Maharao of Sirohi
- Reign: 16 September 1875 – 29 April 1920
- Predecessor: Umaid Singh II
- Successor: Sarup Ram Singh
- Born: 20 July 1857
- Died: 16 January 1925 (aged 67)
- Father: Umaid Singh II

= Kesari Singh =

Maharao of Sirohi (1875 - 1920)

Sir Kesari Singh was the Maharao of Sirohi from 1875 until his abdication in 1920.
==Birth and education==
He was born on 20 July 1857 in Poshina to Umaid Singh II. He received his education from Guran Lakhmi Chand, and later from Srimali Pandit Daulat Ram. After Daulat Ram’s death, he was taught by Pandit Ganesha Datta. On the advice of the Political Agent, he subsequently studied English under tutors such as Janki Prasad, Hari Shankar Ojha, and Shankarji Trivedi. He was also trained in the use of weapons.

== Reign ==
Upon the death of his father on 16 September 1875, he succeeded him as the Maharao of Sirohi. He was vested with full administrative powers on 24 November 1875. In 1868, he built the Kesar Bhawan Palace at Mount Abu. On account of his old age, he abdicated on 29 April 1920 in favour of his son, Sarup Ram Singh, but retained his titles and the gun salute.

== Personal life ==

=== Marriages ===
He married four times. His first marriage was in 1875 to Parmarji, a daughter of Jalam Singh, the Maharana of Danta. She died in 1899. His second marriage was in 1884 to Chavdiji, a daughter of Abhai Singh, the Thakore of Varsoda. She died in 1887. His third marriage took place in 1888 to Man Kunwar, a daughter of Narandevji II, the Raja of Dharampur. His fourth marriage was in 1896 to a daughter of Mangal Singh, the Raja of Bhinai.

=== Children ===
By his first marriage, he had a son, Sarup Ram Singh. By his third marriage, he had a son, Man Singh. By his third wife, he had a son, Lakshman Singh, and three daughters: Anand Kanwar, Hait Kanwar, and Padam Kunwar. By his fourth wife, he had a son, Narain Singh.

== Death ==
He died on 16 January 1925 and was succeeded by his son Sarup Ram Singh.
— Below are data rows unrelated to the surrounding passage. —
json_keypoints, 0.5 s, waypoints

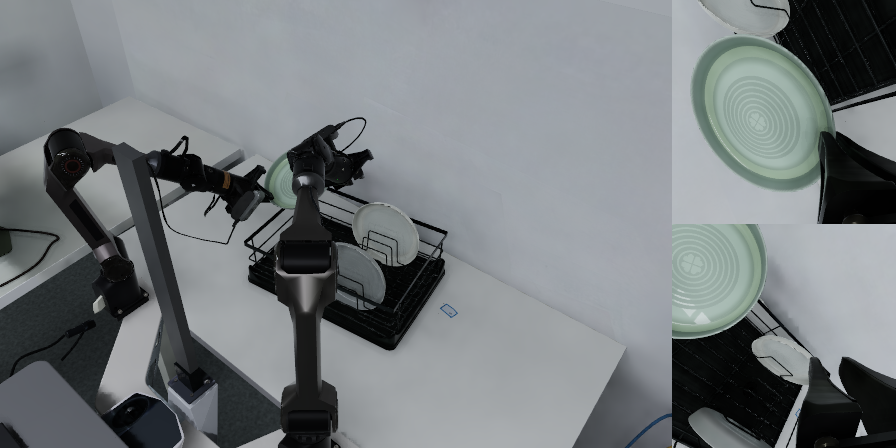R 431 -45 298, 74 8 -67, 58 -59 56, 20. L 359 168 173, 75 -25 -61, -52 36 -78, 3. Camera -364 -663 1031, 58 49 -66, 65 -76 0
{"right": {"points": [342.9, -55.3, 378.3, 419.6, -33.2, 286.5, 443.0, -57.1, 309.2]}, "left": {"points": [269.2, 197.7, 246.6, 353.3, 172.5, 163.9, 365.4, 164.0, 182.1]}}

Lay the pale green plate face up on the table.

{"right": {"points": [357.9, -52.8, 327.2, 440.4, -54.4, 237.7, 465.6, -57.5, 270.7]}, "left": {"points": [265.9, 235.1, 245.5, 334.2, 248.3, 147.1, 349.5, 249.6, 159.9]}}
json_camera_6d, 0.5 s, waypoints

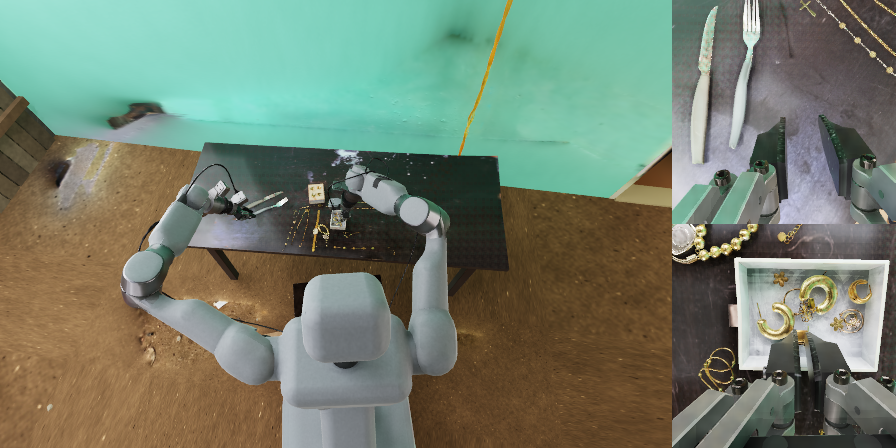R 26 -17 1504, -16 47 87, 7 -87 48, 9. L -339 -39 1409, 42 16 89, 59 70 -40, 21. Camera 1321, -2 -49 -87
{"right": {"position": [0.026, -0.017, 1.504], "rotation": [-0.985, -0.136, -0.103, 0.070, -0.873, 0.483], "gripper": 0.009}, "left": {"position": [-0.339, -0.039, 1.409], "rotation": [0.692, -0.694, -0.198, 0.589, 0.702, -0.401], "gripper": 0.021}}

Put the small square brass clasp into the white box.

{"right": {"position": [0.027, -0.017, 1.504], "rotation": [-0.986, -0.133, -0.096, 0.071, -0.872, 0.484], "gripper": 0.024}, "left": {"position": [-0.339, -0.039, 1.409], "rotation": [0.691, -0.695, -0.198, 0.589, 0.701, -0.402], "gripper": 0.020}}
== Titles, styles and honours ==

=== Titles and styles ===
The hereditary title of Maharao was conferred on him by the Victoria in 1899. At the Delhi Durbar of 1911, George V conferred upon him the title of Maharajadhiraja as a hereditary distinction.

=== Honours ===
He was made a Knight Commander of the Order of the Star of India in 1895 and a Knight Grand Commander of the Order of the Indian Empire in 1901. As the ruler of Sirohi, he was entitled to a salute of 15 guns. His salute was later raised to 17 guns as a personal distinction.